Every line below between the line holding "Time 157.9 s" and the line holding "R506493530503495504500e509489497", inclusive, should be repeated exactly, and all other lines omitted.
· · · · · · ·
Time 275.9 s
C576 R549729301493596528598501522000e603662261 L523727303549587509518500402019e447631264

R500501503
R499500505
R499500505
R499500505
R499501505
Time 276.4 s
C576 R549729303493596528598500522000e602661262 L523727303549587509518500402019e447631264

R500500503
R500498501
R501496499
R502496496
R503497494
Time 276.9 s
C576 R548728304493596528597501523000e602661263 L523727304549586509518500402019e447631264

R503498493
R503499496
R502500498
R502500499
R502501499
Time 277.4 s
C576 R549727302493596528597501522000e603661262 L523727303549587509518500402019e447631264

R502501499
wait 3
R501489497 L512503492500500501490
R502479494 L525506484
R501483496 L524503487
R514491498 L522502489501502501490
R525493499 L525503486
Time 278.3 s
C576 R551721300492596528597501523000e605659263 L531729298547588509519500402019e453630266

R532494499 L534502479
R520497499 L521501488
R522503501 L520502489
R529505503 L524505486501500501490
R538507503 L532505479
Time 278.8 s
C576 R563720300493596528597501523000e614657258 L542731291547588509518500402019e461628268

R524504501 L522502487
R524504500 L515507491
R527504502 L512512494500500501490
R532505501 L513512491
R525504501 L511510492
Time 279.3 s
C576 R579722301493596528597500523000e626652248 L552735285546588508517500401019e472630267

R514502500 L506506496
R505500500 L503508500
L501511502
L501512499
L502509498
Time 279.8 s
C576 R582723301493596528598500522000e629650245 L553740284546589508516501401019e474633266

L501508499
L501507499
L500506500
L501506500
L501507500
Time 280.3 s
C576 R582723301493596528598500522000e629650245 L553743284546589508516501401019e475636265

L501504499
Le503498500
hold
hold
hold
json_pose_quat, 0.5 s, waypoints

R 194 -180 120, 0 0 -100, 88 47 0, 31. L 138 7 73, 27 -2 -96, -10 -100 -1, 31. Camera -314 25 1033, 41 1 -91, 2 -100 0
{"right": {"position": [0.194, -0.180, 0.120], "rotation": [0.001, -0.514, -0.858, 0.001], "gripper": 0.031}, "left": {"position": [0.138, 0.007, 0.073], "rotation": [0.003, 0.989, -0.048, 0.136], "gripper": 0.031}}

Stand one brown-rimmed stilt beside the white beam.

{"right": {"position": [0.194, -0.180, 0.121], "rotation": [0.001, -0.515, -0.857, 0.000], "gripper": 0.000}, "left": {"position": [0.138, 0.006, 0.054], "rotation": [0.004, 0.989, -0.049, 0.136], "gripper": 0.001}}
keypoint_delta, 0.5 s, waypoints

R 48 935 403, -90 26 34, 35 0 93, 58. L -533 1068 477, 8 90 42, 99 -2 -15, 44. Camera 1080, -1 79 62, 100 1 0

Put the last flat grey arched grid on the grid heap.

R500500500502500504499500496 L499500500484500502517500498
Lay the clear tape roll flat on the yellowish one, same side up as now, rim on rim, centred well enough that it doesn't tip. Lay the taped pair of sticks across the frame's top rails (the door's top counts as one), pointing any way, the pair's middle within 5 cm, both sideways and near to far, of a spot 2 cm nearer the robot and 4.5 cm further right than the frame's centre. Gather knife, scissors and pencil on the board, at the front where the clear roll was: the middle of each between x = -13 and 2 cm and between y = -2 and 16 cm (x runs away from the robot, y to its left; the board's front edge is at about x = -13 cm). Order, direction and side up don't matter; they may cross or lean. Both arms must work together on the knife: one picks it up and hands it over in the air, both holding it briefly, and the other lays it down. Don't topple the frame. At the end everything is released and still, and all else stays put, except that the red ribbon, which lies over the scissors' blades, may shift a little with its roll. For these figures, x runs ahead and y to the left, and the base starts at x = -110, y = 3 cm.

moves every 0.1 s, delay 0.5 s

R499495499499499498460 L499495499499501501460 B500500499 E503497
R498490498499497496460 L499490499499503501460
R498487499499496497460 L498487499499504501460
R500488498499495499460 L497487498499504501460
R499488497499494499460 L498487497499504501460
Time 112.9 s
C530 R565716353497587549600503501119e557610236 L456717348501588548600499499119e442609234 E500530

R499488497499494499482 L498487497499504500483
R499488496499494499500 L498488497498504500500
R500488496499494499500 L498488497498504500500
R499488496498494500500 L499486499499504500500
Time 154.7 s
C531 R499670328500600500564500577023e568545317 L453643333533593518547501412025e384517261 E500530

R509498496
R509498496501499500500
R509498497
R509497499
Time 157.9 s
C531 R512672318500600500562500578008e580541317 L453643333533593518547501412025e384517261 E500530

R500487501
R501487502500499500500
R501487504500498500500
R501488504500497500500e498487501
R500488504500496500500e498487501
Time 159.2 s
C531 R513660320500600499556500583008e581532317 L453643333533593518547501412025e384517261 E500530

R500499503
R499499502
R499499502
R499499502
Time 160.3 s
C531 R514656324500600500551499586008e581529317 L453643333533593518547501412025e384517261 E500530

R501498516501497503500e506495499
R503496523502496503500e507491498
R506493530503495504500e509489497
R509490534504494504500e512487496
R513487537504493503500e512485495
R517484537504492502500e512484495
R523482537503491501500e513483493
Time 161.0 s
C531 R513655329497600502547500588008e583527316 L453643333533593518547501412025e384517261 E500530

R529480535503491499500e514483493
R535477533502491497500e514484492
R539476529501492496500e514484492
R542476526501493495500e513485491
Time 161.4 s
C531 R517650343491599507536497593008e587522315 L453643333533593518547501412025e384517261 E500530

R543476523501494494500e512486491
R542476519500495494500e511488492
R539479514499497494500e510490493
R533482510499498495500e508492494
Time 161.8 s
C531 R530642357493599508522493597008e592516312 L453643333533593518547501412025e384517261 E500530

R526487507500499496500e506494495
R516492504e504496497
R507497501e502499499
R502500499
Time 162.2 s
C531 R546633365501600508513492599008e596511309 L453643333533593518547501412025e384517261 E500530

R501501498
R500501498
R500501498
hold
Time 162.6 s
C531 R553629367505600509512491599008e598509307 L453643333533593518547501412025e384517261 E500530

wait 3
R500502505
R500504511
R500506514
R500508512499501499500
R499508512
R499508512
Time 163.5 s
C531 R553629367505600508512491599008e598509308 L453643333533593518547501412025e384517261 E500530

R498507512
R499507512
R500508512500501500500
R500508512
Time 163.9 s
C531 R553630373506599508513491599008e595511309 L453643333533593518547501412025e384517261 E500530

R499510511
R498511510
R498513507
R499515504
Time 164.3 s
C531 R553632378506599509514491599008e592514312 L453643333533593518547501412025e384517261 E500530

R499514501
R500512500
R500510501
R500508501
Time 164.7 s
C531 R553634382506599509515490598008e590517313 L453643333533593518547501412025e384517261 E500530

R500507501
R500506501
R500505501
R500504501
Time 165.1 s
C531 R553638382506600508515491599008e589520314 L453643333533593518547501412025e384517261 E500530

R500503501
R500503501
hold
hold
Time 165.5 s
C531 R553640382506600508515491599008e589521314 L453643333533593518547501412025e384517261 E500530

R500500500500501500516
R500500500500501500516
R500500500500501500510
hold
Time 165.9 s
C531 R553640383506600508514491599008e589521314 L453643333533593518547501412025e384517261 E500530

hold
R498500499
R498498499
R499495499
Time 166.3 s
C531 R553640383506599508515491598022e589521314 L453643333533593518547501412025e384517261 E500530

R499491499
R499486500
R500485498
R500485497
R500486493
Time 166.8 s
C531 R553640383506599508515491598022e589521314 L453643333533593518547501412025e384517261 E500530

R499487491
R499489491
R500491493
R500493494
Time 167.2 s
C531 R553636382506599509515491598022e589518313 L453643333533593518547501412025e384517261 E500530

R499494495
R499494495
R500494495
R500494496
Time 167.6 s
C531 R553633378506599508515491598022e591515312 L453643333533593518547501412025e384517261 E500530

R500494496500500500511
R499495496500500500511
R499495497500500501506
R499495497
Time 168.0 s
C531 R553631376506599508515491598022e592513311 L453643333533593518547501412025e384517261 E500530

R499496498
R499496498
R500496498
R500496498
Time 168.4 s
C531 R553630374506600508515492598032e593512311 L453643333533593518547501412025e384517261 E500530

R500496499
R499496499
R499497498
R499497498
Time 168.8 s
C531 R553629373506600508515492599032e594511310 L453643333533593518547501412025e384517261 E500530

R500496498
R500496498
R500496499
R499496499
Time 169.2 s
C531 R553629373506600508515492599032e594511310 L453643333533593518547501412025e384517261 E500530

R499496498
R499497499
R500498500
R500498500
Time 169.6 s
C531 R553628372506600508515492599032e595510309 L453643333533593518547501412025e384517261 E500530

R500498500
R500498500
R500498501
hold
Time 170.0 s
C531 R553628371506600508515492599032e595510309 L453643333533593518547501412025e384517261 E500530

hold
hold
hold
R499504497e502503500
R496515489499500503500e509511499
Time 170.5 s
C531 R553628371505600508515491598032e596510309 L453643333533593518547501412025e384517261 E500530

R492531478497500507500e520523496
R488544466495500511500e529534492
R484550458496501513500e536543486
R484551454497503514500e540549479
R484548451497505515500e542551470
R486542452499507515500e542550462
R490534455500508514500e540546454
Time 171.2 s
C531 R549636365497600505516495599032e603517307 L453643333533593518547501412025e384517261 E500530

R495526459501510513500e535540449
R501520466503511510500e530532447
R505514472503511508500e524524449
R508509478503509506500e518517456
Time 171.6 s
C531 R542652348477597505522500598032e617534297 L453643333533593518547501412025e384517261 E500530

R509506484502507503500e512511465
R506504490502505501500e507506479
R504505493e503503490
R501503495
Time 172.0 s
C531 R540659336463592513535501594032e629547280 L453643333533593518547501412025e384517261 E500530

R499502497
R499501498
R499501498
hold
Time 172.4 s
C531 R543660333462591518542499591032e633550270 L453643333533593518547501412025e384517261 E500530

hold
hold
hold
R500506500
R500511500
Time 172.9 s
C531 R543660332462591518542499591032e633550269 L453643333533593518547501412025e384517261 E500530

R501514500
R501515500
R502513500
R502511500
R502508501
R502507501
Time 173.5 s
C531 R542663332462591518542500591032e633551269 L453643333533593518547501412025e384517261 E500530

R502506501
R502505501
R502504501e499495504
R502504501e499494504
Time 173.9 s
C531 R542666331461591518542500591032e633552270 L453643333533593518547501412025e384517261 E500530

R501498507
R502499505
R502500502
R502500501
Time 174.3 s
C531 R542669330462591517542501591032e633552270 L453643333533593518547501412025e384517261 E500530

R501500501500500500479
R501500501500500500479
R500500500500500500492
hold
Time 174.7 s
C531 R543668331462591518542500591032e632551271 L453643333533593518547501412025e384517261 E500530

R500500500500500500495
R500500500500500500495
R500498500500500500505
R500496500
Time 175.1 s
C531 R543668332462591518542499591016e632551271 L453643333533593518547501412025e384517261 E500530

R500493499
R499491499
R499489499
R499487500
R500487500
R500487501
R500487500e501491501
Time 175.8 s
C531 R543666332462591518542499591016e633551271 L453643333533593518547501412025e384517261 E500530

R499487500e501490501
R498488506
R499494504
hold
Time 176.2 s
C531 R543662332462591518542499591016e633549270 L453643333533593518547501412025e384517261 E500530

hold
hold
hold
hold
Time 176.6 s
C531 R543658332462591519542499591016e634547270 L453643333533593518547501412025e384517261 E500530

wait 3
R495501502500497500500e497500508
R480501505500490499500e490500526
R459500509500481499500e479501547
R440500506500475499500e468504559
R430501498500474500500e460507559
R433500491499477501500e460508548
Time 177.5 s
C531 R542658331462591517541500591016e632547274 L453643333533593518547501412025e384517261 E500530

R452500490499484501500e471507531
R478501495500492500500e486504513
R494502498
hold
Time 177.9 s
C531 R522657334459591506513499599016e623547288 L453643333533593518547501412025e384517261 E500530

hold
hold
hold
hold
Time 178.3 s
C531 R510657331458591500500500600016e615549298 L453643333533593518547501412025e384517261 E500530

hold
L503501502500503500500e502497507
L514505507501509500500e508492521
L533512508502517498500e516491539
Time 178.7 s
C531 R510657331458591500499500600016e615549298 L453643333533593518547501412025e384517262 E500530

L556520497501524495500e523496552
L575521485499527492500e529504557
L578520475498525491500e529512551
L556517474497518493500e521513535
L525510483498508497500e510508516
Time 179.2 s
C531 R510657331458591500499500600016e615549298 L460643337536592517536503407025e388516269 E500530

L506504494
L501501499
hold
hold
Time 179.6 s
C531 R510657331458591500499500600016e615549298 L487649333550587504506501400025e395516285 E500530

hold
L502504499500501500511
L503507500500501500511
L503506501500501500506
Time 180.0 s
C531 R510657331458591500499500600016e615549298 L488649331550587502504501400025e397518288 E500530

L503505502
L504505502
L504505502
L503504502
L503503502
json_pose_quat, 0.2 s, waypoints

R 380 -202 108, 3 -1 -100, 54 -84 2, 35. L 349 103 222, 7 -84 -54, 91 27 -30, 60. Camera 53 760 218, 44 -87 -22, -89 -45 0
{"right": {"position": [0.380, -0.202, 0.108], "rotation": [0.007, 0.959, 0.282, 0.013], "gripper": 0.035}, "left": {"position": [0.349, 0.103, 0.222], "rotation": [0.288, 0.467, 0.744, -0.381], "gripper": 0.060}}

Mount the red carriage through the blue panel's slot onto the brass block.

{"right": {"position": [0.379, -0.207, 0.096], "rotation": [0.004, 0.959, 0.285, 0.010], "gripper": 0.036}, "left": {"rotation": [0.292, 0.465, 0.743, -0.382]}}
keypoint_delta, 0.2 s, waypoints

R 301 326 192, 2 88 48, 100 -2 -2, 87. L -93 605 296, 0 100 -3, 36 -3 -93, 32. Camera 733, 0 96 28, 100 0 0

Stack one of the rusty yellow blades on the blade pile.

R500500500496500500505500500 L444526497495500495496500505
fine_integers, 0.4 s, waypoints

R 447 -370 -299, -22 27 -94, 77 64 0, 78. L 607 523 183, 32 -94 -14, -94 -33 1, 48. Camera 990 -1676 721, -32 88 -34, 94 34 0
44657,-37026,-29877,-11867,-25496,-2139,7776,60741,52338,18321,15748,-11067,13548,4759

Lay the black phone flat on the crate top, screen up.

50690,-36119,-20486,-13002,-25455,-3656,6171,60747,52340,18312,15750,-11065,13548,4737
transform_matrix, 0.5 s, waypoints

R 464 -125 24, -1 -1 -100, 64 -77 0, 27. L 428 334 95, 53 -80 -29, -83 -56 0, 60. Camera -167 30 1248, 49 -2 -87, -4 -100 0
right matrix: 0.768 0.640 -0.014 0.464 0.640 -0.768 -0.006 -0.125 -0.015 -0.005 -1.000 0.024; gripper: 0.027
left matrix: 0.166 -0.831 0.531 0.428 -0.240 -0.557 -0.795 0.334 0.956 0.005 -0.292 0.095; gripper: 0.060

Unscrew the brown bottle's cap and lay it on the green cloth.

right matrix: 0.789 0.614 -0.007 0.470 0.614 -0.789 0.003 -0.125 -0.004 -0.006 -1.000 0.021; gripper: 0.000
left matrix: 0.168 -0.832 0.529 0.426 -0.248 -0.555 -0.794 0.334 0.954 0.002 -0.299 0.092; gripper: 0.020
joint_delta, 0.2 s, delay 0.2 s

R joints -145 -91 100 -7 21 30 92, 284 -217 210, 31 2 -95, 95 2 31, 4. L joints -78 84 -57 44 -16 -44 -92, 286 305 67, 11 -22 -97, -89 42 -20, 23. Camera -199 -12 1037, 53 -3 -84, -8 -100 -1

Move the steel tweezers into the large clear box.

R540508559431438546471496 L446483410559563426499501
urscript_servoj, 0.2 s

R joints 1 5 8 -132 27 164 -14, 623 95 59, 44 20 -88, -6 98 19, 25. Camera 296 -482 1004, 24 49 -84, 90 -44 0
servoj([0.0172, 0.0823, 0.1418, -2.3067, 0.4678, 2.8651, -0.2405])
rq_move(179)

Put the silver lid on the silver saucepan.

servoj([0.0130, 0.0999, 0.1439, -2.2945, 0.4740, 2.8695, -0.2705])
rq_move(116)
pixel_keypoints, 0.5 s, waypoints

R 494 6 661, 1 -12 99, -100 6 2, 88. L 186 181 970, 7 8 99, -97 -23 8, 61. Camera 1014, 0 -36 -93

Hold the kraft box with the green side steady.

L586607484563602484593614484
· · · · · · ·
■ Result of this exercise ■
Time 157.9 s
C531 R512672318500600500562500578008e580541317 L453643333533593518547501412025e384517261 E500530

R500487501
R501487502500499500500
R501487504500498500500
R501488504500497500500e498487501
R500488504500496500500e498487501
Time 159.2 s
C531 R513660320500600499556500583008e581532317 L453643333533593518547501412025e384517261 E500530

R500499503
R499499502
R499499502
R499499502
Time 160.3 s
C531 R514656324500600500551499586008e581529317 L453643333533593518547501412025e384517261 E500530

R501498516501497503500e506495499
R503496523502496503500e507491498
R506493530503495504500e509489497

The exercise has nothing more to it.